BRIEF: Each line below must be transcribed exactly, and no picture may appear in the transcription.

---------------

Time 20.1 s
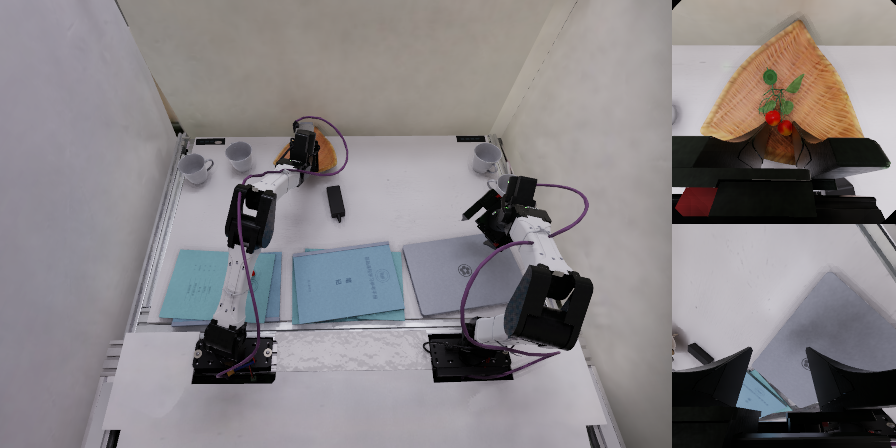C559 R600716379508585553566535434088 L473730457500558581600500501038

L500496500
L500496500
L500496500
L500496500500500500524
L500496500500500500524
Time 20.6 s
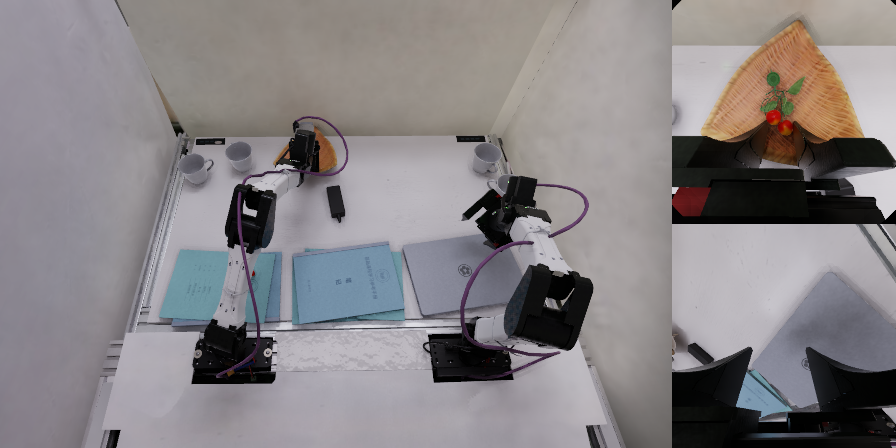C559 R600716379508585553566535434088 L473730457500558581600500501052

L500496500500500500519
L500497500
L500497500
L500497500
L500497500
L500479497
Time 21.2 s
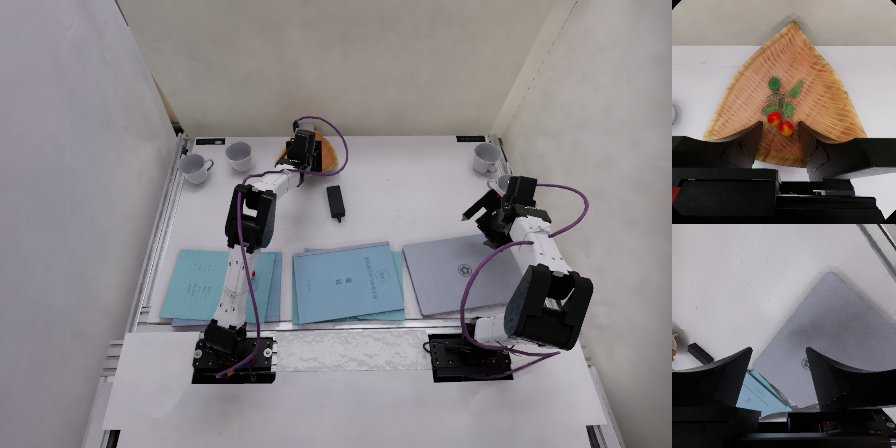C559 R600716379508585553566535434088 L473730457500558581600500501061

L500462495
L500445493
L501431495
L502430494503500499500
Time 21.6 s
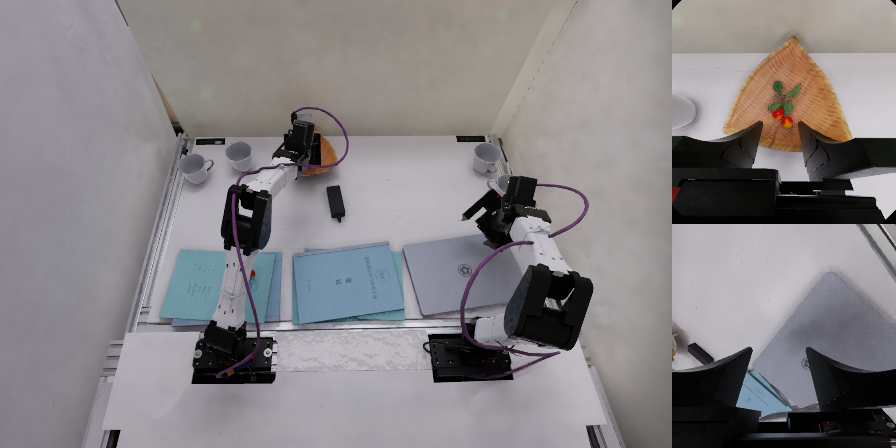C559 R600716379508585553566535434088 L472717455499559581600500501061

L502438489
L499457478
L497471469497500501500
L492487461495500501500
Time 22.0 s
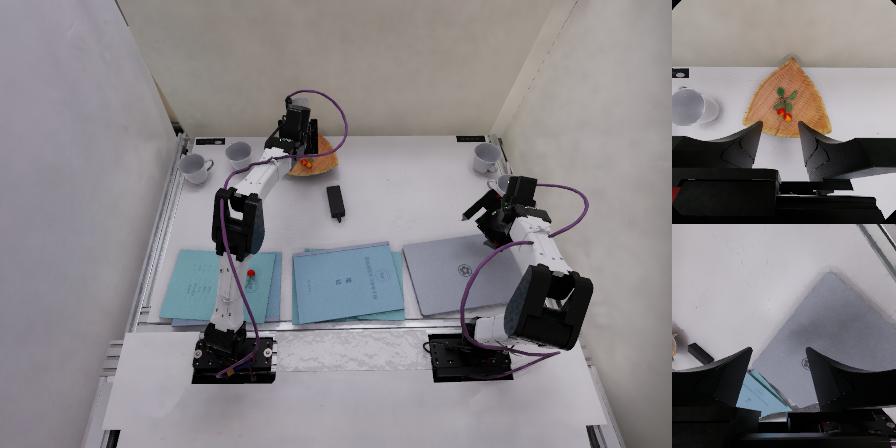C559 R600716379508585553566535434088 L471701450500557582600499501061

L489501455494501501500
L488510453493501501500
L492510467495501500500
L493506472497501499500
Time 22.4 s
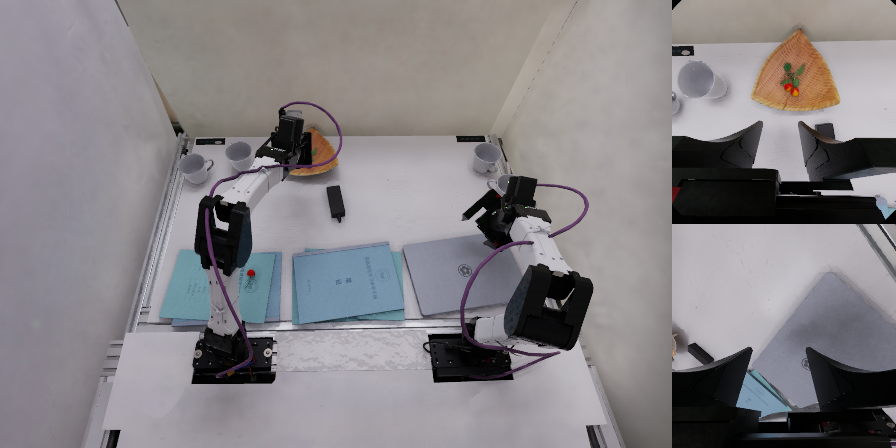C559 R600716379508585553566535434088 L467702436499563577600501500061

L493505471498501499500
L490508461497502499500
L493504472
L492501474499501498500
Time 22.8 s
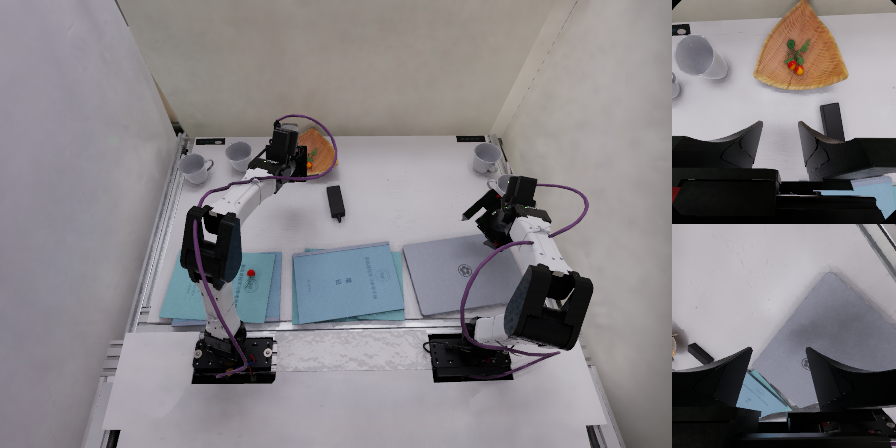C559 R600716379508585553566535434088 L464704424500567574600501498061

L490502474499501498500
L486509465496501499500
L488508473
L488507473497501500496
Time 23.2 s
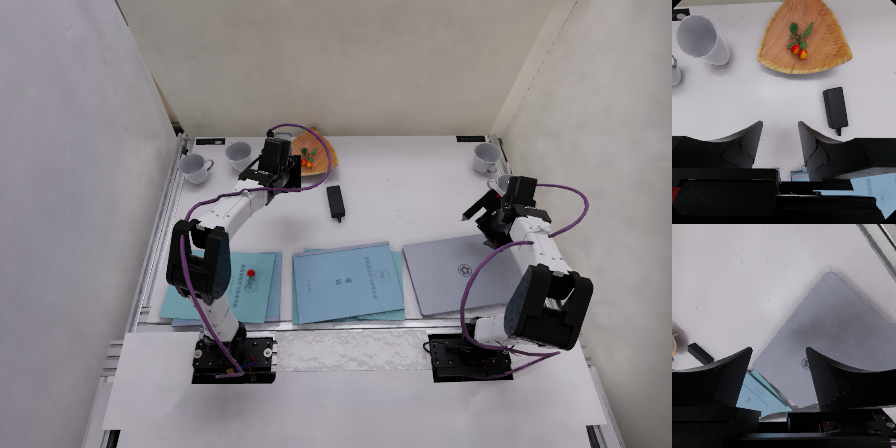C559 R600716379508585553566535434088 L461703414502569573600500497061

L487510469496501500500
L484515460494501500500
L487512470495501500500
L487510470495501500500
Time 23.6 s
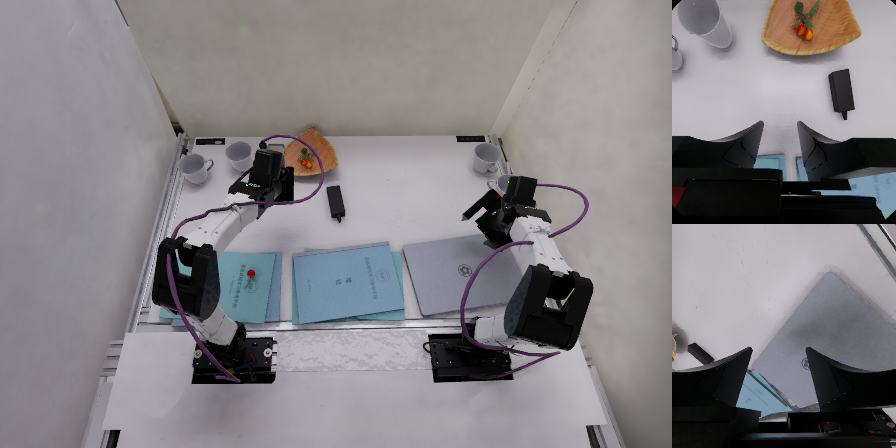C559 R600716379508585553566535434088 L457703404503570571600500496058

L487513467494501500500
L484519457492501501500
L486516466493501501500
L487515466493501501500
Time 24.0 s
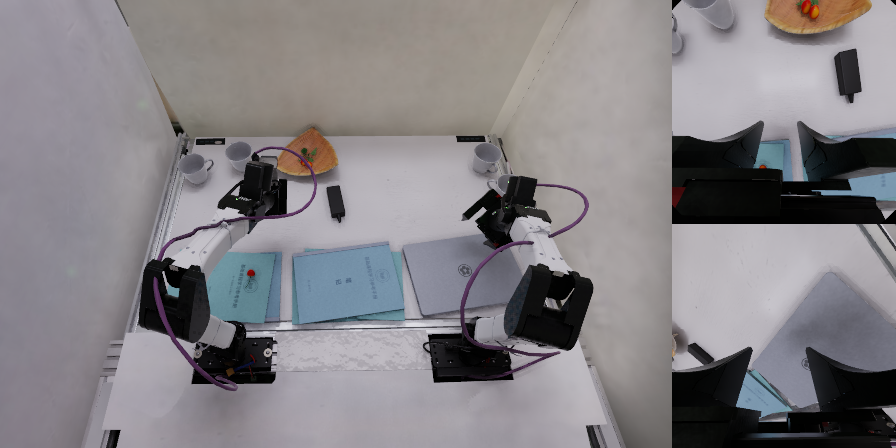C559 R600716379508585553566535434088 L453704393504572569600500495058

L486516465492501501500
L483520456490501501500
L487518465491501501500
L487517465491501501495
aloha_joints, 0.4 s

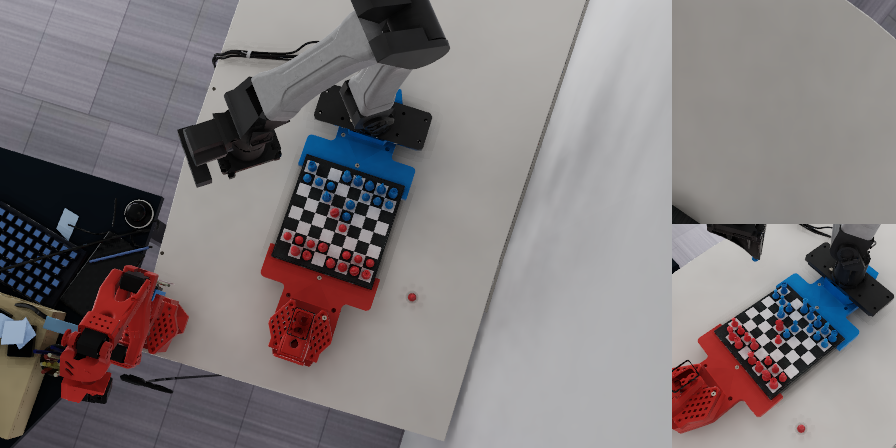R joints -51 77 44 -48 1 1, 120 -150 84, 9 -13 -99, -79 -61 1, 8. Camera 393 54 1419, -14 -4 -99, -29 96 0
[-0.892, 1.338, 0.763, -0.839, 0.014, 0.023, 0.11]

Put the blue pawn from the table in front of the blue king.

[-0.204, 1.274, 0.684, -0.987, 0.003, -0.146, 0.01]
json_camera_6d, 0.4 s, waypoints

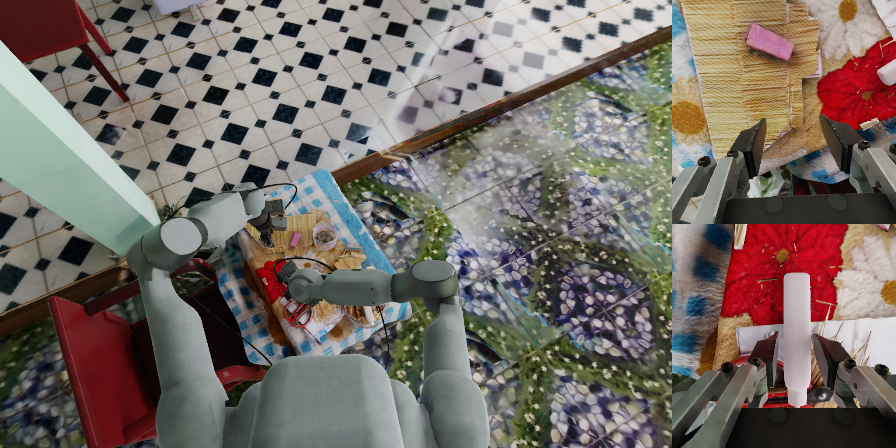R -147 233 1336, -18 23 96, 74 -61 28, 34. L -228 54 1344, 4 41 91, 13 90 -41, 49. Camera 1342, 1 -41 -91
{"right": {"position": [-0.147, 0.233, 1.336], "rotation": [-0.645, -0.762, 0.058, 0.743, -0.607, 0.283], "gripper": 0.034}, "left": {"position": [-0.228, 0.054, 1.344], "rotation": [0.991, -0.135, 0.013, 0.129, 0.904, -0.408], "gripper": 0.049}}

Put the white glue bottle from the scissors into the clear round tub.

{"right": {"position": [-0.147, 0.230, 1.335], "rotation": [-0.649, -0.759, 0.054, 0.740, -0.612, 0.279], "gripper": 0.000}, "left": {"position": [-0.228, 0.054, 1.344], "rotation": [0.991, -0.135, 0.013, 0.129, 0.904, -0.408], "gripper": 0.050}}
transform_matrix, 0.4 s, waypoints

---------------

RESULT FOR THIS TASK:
Time 20.1 s
C559 R600716379508585553566535434088 L473730457500558581600500501038

L500496500
L500496500
L500496500
L500496500500500500524
L500496500500500500524
Time 20.6 s
C559 R600716379508585553566535434088 L473730457500558581600500501052

L500496500500500500519
L500497500
L500497500
L500497500
L500497500
L500479497
Time 21.2 s
C559 R600716379508585553566535434088 L473730457500558581600500501061

L500462495
L500445493
L501431495
L502430494503500499500
Time 21.6 s
C559 R600716379508585553566535434088 L472717455499559581600500501061

L502438489
L499457478
L497471469497500501500
L492487461495500501500
Time 22.0 s
C559 R600716379508585553566535434088 L471701450500557582600499501061

L489501455494501501500
L488510453493501501500
L492510467495501500500
L493506472497501499500
Time 22.4 s
C559 R600716379508585553566535434088 L467702436499563577600501500061

L493505471498501499500
L490508461497502499500
L493504472
L492501474499501498500
Time 22.8 s
C559 R600716379508585553566535434088 L464704424500567574600501498061

L490502474499501498500
L486509465496501499500
L488508473
L488507473497501500496
Time 23.2 s
C559 R600716379508585553566535434088 L461703414502569573600500497061

L487510469496501500500
L484515460494501500500
L487512470495501500500
L487510470495501500500
Time 23.6 s
C559 R600716379508585553566535434088 L457703404503570571600500496058

L487513467494501500500
L484519457492501501500
L486516466493501501500
L487515466493501501500
Time 24.0 s
C559 R600716379508585553566535434088 L453704393504572569600500495058

L486516465492501501500
L483520456490501501500
L487518465491501501500
L487517465491501501495
aloha_joints, 0.4 s

R joints -51 77 44 -48 1 1, 120 -150 84, 9 -13 -99, -79 -61 1, 8. Camera 393 54 1419, -14 -4 -99, -29 96 0
[-0.892, 1.338, 0.763, -0.839, 0.014, 0.023, 0.11]

Put the blue pawn from the table in front of the blue king.

[-0.204, 1.274, 0.684, -0.987, 0.003, -0.146, 0.01]
json_camera_6d, 0.4 s, waypoints

R -147 233 1336, -18 23 96, 74 -61 28, 34. L -228 54 1344, 4 41 91, 13 90 -41, 49. Camera 1342, 1 -41 -91
{"right": {"position": [-0.147, 0.233, 1.336], "rotation": [-0.645, -0.762, 0.058, 0.743, -0.607, 0.283], "gripper": 0.034}, "left": {"position": [-0.228, 0.054, 1.344], "rotation": [0.991, -0.135, 0.013, 0.129, 0.904, -0.408], "gripper": 0.049}}

Put the white glue bottle from the scissors into the clear round tub.

{"right": {"position": [-0.147, 0.230, 1.335], "rotation": [-0.649, -0.759, 0.054, 0.740, -0.612, 0.279], "gripper": 0.000}, "left": {"position": [-0.228, 0.054, 1.344], "rotation": [0.991, -0.135, 0.013, 0.129, 0.904, -0.408], "gripper": 0.050}}
transform_matrix, 0.4 s, waypoints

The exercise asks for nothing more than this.